Una situazione paradossale per cui una collega di trentanove anni che
da precaria insegna inglese ora si ritrova a fare la riserva, benché di
ruolo. Fatto sta che questi neo-assunti hanno (giustamente) la
precedenza su di me, quindi ammesso che la prof che sostituisco decida
di prolungare la sua malattia, io dovrei comunque lasciare spazio a chi
ha più titoli di me, perciò nella più rosea delle ipotesi avrei potuto
al massimo lavorare fino alla fine della prossima settimana.
Punto
secondo: i supplenti a tempo determinato non hanno diritto a nulla,
neppure alla malattia.
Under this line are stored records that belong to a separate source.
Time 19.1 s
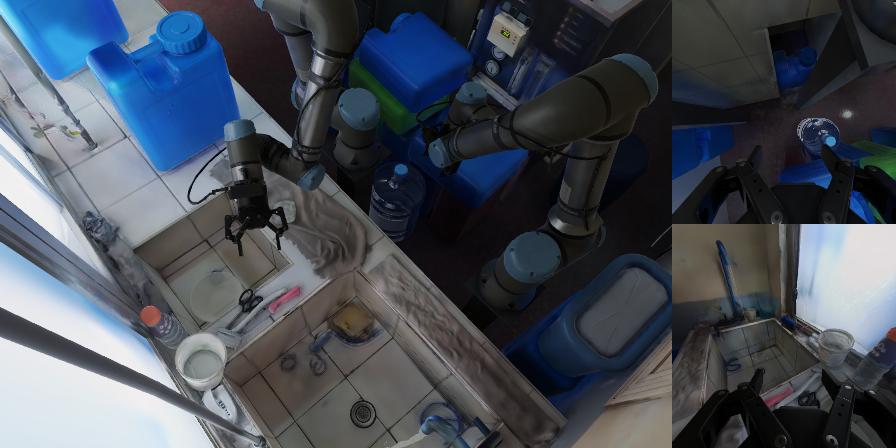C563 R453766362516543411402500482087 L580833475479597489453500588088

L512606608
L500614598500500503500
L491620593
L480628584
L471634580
Il che significa che se ti ammali e devo
necessariamente stare a casa il tuo contratto viene automaticamente
estinto e può, tutt'al più, essere rinnovato a partire dal giorno in cui
ritorni in servizio, perciò ferie non pagate e con la possibilità di
essere licenziati perché si ha avuto l'ardire di prendersi
un'influenza.
Punto
terzo: il 4 dicembre parto per un viaggio con il mio fidanzato, S. e il
suo fidanzato, è il regalo che i fidanzati hanno fatto a me e alla mia
amica per la laurea. Stiamo via per il ponte, nella città che più amo al
mondo, ed abbiamo già prenotato un sacco di cose bellissime.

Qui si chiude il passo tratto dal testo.